User Agent: Mozilla/5.0 (Windows NT 10.0; Win64; x64; rv:70.0) Gecko/20100101 Firefox/70.0

Steps to reproduce:

Used either a nested setTimeout or a setInterval function with a delay of 1000/60 (for 60fps) which measured the delay between intervals and outputted the average number of intervals per second. Tried the same thing while using the performance profiler, to diagnose delay issues.

Actual results:

Function performed at 25-32ms delay, rather than expected 16-18ms, averaging between 33fps and 41fps. Halving the delay actually resulted in the expected framerate. Using the performance profiler on the original delay resulted in the expected framerate as well, but it returned to 33fps upon closing the developer tools after using the profiler. Because the delay behaves as expected only when using the performance profiler, diagnosing was impossible. Behavior was the same regardless of the complexity of the function within, and persisted across new profiles and between Firefox 69 and 70. Using requestAnimationFrame also resulted in the expected framerate regardless of whether the profiler was used, but this is impractical for my intents (the main loop of a game), due to being tied directly to rendering performance. Behavior persisted across reboots as well, but not between different computers. Behavior ceased on its own after several hours, but has happened multiple times.

Expected results:

Delay should have been close to the specified 16.666ms/60fps, and/or should have remained the same during profiling.

OS: Unspecified → Windows 10
Hardware: Unspecified → x86_64
Component: Untriaged → Gecko Profiler
Product: Firefox → Core

Markus and Jan, I think you know more about how the JS engine and the profiler work together... Any idea about this?

Should this bug be moved to Core/Javascript Engine, as it feels to me it's more a JS issue (or feature?) that the profiler somehow influences. (It would be nice if the profiler didn't influence what's it's measuring, even positively.) :-)

Flags: needinfo?(mstange)
Flags: needinfo?(jdemooij)

This is probably caused by insufficient Windows system timer resolution. See bug 1492523 comment 26 for a similar issue.

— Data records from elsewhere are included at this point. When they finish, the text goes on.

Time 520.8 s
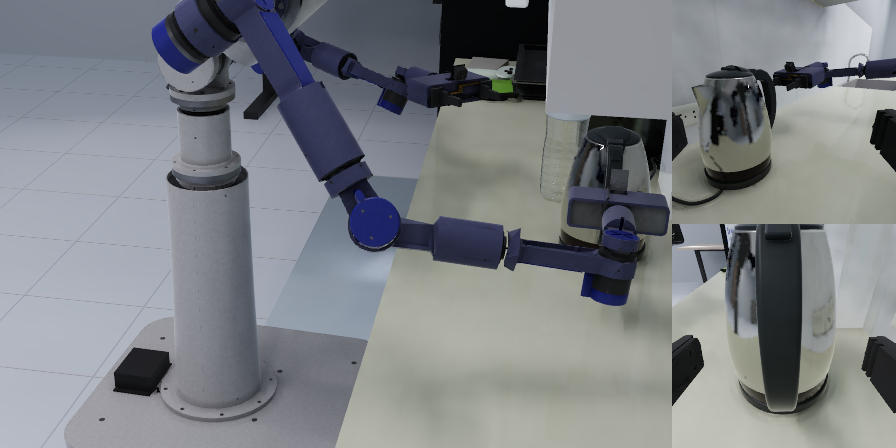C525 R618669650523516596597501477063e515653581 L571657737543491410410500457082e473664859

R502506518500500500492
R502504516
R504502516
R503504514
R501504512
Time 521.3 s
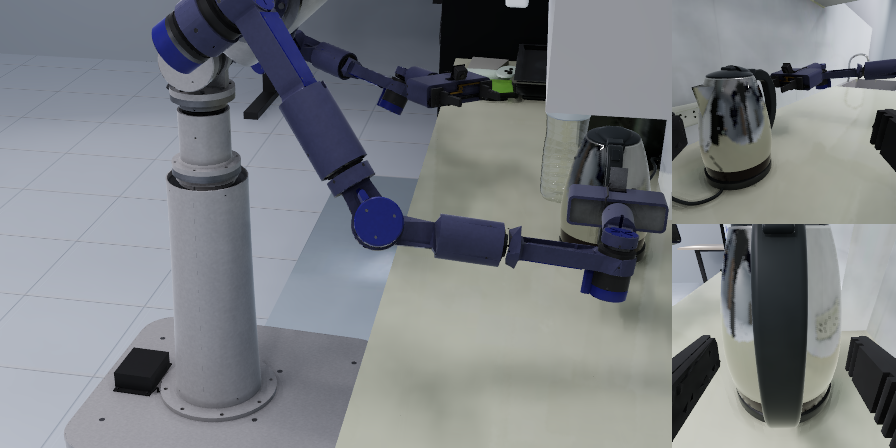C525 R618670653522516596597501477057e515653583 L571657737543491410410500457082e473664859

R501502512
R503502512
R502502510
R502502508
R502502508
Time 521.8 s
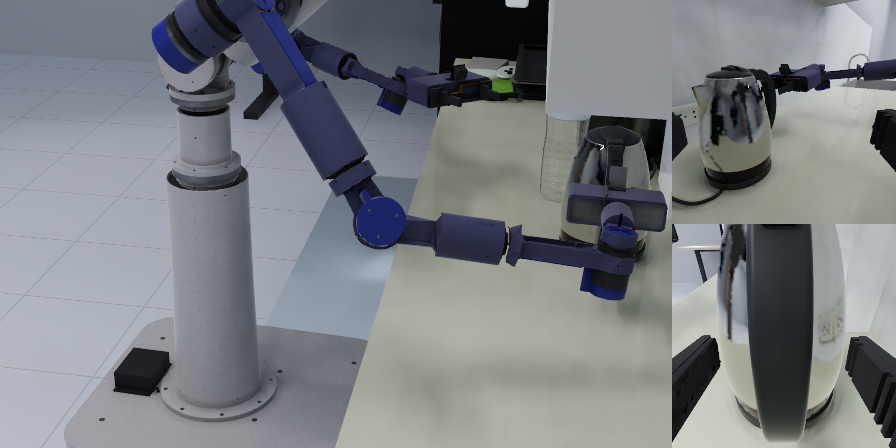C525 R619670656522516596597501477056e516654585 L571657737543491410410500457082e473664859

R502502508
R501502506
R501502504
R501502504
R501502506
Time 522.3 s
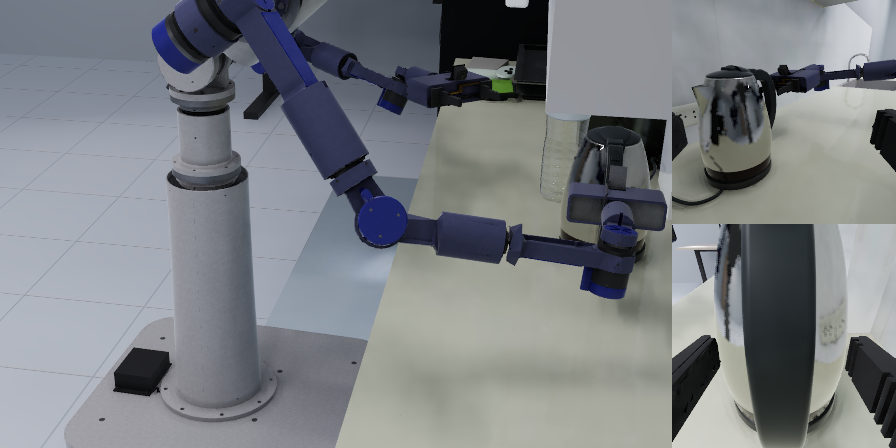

The recommended solution is to use requestAnimationFrame, because rAF does not rely on high-resolution timers - it uses monitor vsync instead, so it can be accurate even if the Windows system timer resolution is set to the default. If requestAnimationFrame does not work for your particular use case, then I don't have a solution for you, unfortunately.

Does Chrome fire timers accurately in your testing?

Flags: needinfo?(mstange)
Flags: needinfo?(jdemooij)

(In reply to Gerald Squelart [:gerald] from comment #1)

Should this bug be moved to Core/Javascript Engine, as it feels to me it's more a JS issue (or feature?) that the profiler somehow influences.

(Note that setTimeout and setInterval are implemented outside the JS engine, so this would be a DOM issue.)

(In reply to Markus Stange [:mstange] from comment #2)

Does Chrome fire timers accurately in your testing?

It does, I have no timing issues under chrome or edge.

The priority flag is not set for this bug.
:gerald, could you have a look please?

For more information, please visit auto_nag documentation.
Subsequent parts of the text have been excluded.